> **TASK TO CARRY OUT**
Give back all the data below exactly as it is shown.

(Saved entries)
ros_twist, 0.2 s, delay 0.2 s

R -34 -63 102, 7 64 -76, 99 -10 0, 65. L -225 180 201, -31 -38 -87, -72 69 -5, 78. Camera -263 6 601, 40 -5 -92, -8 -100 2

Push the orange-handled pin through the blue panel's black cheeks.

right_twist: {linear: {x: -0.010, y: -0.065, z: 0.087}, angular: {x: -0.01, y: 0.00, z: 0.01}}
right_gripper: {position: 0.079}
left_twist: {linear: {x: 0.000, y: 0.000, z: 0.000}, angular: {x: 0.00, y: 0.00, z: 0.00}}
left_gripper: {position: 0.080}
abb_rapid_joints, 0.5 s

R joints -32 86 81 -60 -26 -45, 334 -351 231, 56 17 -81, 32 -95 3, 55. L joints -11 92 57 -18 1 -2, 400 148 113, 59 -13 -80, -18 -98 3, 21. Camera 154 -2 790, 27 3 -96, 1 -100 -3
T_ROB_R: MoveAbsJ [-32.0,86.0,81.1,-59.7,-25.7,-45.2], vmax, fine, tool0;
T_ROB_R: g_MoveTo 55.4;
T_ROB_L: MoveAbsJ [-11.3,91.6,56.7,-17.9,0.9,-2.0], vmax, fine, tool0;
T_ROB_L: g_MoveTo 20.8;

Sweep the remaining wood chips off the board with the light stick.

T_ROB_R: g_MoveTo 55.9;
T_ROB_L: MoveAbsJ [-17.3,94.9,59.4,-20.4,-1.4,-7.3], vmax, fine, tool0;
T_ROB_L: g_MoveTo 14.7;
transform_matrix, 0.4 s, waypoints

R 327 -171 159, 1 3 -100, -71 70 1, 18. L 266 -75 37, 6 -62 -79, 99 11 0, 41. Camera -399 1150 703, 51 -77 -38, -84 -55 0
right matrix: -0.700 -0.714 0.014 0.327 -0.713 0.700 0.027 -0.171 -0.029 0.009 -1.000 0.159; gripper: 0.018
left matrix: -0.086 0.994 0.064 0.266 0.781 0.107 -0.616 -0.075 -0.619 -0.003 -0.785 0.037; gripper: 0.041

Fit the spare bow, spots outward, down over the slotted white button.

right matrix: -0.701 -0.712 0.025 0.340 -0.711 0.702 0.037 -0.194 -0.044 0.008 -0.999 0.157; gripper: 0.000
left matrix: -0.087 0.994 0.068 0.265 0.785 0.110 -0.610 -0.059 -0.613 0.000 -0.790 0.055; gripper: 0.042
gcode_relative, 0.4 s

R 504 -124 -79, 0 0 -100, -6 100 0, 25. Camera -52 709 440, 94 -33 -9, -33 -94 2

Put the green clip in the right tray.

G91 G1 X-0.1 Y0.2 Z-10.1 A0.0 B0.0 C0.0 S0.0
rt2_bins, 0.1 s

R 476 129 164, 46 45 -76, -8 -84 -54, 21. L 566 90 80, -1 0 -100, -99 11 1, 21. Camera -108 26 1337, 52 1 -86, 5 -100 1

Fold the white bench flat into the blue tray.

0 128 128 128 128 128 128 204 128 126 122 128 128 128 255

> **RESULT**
ros_twist, 0.2 s, delay 0.2 s

R -34 -63 102, 7 64 -76, 99 -10 0, 65. L -225 180 201, -31 -38 -87, -72 69 -5, 78. Camera -263 6 601, 40 -5 -92, -8 -100 2

Push the orange-handled pin through the blue panel's black cheeks.

right_twist: {linear: {x: -0.010, y: -0.065, z: 0.087}, angular: {x: -0.01, y: 0.00, z: 0.01}}
right_gripper: {position: 0.079}
left_twist: {linear: {x: 0.000, y: 0.000, z: 0.000}, angular: {x: 0.00, y: 0.00, z: 0.00}}
left_gripper: {position: 0.080}
abb_rapid_joints, 0.5 s

R joints -32 86 81 -60 -26 -45, 334 -351 231, 56 17 -81, 32 -95 3, 55. L joints -11 92 57 -18 1 -2, 400 148 113, 59 -13 -80, -18 -98 3, 21. Camera 154 -2 790, 27 3 -96, 1 -100 -3
T_ROB_R: MoveAbsJ [-32.0,86.0,81.1,-59.7,-25.7,-45.2], vmax, fine, tool0;
T_ROB_R: g_MoveTo 55.4;
T_ROB_L: MoveAbsJ [-11.3,91.6,56.7,-17.9,0.9,-2.0], vmax, fine, tool0;
T_ROB_L: g_MoveTo 20.8;

Sweep the remaining wood chips off the board with the light stick.

T_ROB_R: g_MoveTo 55.9;
T_ROB_L: MoveAbsJ [-17.3,94.9,59.4,-20.4,-1.4,-7.3], vmax, fine, tool0;
T_ROB_L: g_MoveTo 14.7;
transform_matrix, 0.4 s, waypoints

R 327 -171 159, 1 3 -100, -71 70 1, 18. L 266 -75 37, 6 -62 -79, 99 11 0, 41. Camera -399 1150 703, 51 -77 -38, -84 -55 0
right matrix: -0.700 -0.714 0.014 0.327 -0.713 0.700 0.027 -0.171 -0.029 0.009 -1.000 0.159; gripper: 0.018
left matrix: -0.086 0.994 0.064 0.266 0.781 0.107 -0.616 -0.075 -0.619 -0.003 -0.785 0.037; gripper: 0.041

Fit the spare bow, spots outward, down over the slotted white button.

right matrix: -0.701 -0.712 0.025 0.340 -0.711 0.702 0.037 -0.194 -0.044 0.008 -0.999 0.157; gripper: 0.000
left matrix: -0.087 0.994 0.068 0.265 0.785 0.110 -0.610 -0.059 -0.613 0.000 -0.790 0.055; gripper: 0.042
gcode_relative, 0.4 s

R 504 -124 -79, 0 0 -100, -6 100 0, 25. Camera -52 709 440, 94 -33 -9, -33 -94 2

Put the green clip in the right tray.

G91 G1 X-0.1 Y0.2 Z-10.1 A0.0 B0.0 C0.0 S0.0
rt2_bins, 0.1 s

R 476 129 164, 46 45 -76, -8 -84 -54, 21. L 566 90 80, -1 0 -100, -99 11 1, 21. Camera -108 26 1337, 52 1 -86, 5 -100 1

Fold the white bench flat into the blue tray.

0 128 128 128 128 128 128 204 128 126 122 128 128 128 255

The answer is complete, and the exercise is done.